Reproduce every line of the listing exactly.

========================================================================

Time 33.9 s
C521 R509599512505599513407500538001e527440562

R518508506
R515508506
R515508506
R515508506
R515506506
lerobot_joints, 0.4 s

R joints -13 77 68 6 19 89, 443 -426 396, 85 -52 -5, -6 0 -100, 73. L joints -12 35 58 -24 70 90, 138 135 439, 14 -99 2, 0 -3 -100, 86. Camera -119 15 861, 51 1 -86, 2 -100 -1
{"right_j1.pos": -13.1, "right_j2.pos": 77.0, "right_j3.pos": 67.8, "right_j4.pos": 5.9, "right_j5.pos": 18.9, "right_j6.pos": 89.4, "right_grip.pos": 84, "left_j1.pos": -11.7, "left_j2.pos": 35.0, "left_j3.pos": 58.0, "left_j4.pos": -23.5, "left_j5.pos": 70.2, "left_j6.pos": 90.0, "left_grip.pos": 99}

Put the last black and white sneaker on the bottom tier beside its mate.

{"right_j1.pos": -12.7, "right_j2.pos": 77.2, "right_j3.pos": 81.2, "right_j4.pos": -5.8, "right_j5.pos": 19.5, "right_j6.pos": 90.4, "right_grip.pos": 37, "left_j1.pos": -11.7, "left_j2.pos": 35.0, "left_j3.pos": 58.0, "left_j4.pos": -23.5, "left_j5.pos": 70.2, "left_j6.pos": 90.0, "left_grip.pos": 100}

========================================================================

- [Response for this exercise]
Time 33.9 s
C521 R509599512505599513407500538001e527440562

R518508506
R515508506
R515508506
R515508506
R515506506
lerobot_joints, 0.4 s

R joints -13 77 68 6 19 89, 443 -426 396, 85 -52 -5, -6 0 -100, 73. L joints -12 35 58 -24 70 90, 138 135 439, 14 -99 2, 0 -3 -100, 86. Camera -119 15 861, 51 1 -86, 2 -100 -1
{"right_j1.pos": -13.1, "right_j2.pos": 77.0, "right_j3.pos": 67.8, "right_j4.pos": 5.9, "right_j5.pos": 18.9, "right_j6.pos": 89.4, "right_grip.pos": 84, "left_j1.pos": -11.7, "left_j2.pos": 35.0, "left_j3.pos": 58.0, "left_j4.pos": -23.5, "left_j5.pos": 70.2, "left_j6.pos": 90.0, "left_grip.pos": 99}

Put the last black and white sneaker on the bottom tier beside its mate.

{"right_j1.pos": -12.7, "right_j2.pos": 77.2, "right_j3.pos": 81.2, "right_j4.pos": -5.8, "right_j5.pos": 19.5, "right_j6.pos": 90.4, "right_grip.pos": 37, "left_j1.pos": -11.7, "left_j2.pos": 35.0, "left_j3.pos": 58.0, "left_j4.pos": -23.5, "left_j5.pos": 70.2, "left_j6.pos": 90.0, "left_grip.pos": 100}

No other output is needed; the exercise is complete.